GitHub - svemyh/deepfilter-multimedia: Remove noise from audio & video files with a single command

Remove noise from audio and video files using DeepFilterNet. This CLI tool (dfm) provides a simple interface for applying state-of-the-art deep learning-based noise reduction to multimedia files.

Features

Audio Support: WAV, MP3, FLAC, OGG, M4A, AAC, WMA
Video Support: MP4, MKV, AVI, MOV, WebM, FLV, WMV, M4V
Easy CLI: Simple command-line interface (dfm)
Auto-detection: Automatically detects file type
Batch Processing: Process multiple files at once

Installation

From PyPI

pip install deepfilter-multimedia

From Source

# Clone the repository
git clone https://github.com/svemyh/deepfilter-multimedia.git
cd deepfilter-multimedia

# Install dependencies
pip install -e .

Requirements

Python 3.8+
PyTorch 1.9+
FFmpeg (for video processing)
DeepFilterNet

Install FFmpeg:

# Ubuntu/Debian
sudo apt install ffmpeg

# macOS
brew install ffmpeg

# Windows
# Download from https://ffmpeg.org/download.html

Usage

Basic Usage

Process a single audio or video file:

The enhanced file will be saved to output/input_enhanced.mp4.

Specify Output Path

dfm input.mp4 -o output/clean.mp4

Process Multiple Files

dfm video1.mp4 video2.mkv audio1.wav

All files will be saved to the output/ directory.

Quiet Mode

Disable progress messages:

Help

Examples

Clean noisy interview recording

dfm noisy_interview.mp4 -o clean_interview.mp4

Process podcast audio

Batch process multiple videos

dfm video1.mkv video2.mp4 video3.avi

Use as Python module

from deepfilter_multimedia.core import process_file

# Process a file
output_path = process_file("noisy_video.mp4", "clean_video.mp4")
print(f"Enhanced video saved to: {output_path}")

How It Works

For Videos:
- Extracts audio track (48kHz, stereo)
- Applies DeepFilterNet noise reduction
- Reassembles video with enhanced audio
- Keeps original video quality
For Audio:
- Loads audio file
- Applies DeepFilterNet noise reduction
- Saves enhanced audio

Important Notes

Sample Rate: DeepFilterNet is optimized for 48kHz audio. Input files at other sample rates (16kHz, 44.1kHz, etc.) will be automatically resampled to 48kHz before processing. Output files are saved at 48kHz.
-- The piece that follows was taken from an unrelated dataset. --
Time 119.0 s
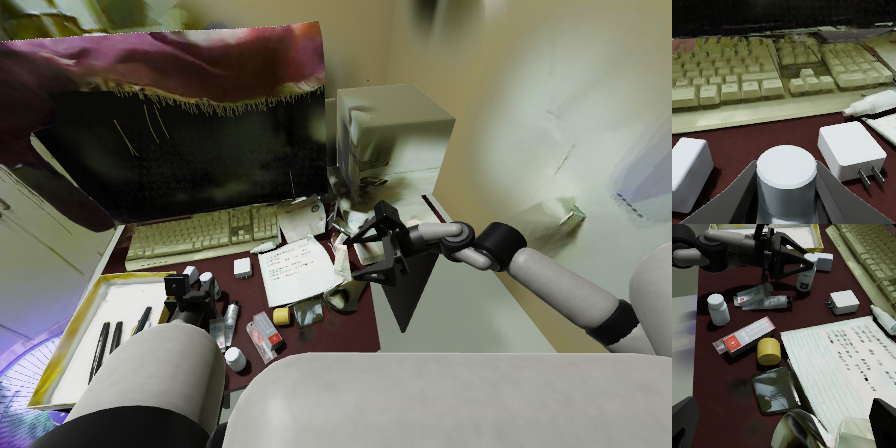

Quality: The model works best with 48kHz audio as it was trained on this sample rate
Upsampling: Files below 48kHz (e.g., 16kHz phone recordings) will be upsampled - results may vary
Downsampling: Files above 48kHz (e.g., 96kHz studio recordings) will be downsampled - some high-frequency information may be lost

Model Download: On first run, DeepFilterNet will download the pretrained model (~50MB). This may take a few moments.

Attribution

This project is based on DeepFilterNet by Hendrik Schröter et al.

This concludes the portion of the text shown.